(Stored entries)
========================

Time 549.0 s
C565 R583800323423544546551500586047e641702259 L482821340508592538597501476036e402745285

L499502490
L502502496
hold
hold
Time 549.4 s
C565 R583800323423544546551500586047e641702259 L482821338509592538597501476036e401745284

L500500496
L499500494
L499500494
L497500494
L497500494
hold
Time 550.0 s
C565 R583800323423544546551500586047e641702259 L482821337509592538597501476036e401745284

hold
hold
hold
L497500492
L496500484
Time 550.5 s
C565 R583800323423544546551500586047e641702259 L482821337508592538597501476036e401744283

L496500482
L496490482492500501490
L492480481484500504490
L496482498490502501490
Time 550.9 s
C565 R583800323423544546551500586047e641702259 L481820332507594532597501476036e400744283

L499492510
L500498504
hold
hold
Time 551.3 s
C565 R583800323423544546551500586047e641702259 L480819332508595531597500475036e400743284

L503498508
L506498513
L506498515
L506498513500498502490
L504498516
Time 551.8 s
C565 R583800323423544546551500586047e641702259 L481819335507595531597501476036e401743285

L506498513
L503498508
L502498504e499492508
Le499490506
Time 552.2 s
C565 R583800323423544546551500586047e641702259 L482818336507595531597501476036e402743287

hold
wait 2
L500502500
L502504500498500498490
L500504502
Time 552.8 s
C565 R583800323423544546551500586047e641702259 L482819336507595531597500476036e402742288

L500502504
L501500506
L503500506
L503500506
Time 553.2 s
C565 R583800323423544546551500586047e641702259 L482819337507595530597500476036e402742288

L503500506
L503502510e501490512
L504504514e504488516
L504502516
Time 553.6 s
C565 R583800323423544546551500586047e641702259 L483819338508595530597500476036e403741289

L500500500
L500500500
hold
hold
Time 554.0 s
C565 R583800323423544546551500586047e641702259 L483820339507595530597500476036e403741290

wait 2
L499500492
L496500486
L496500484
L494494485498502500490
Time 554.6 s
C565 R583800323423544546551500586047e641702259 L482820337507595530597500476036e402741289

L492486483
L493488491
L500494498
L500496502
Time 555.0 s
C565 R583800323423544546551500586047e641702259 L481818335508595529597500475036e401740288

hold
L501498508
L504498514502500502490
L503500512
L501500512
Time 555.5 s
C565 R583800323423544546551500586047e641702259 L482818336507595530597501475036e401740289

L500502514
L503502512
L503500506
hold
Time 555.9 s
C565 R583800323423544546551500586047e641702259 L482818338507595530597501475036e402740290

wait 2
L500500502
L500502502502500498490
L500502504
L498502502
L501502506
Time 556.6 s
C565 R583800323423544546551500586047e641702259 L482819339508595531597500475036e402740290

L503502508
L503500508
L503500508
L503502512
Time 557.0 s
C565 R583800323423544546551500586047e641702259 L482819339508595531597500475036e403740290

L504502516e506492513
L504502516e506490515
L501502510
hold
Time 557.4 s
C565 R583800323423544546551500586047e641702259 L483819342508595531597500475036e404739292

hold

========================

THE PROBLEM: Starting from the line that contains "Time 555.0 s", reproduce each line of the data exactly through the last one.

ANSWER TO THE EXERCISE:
Time 555.0 s
C565 R583800323423544546551500586047e641702259 L481818335508595529597500475036e401740288

hold
L501498508
L504498514502500502490
L503500512
L501500512
Time 555.5 s
C565 R583800323423544546551500586047e641702259 L482818336507595530597501475036e401740289

L500502514
L503502512
L503500506
hold
Time 555.9 s
C565 R583800323423544546551500586047e641702259 L482818338507595530597501475036e402740290

wait 2
L500500502
L500502502502500498490
L500502504
L498502502
L501502506
Time 556.6 s
C565 R583800323423544546551500586047e641702259 L482819339508595531597500475036e402740290

L503502508
L503500508
L503500508
L503502512
Time 557.0 s
C565 R583800323423544546551500586047e641702259 L482819339508595531597500475036e403740290

L504502516e506492513
L504502516e506490515
L501502510
hold
Time 557.4 s
C565 R583800323423544546551500586047e641702259 L483819342508595531597500475036e404739292

hold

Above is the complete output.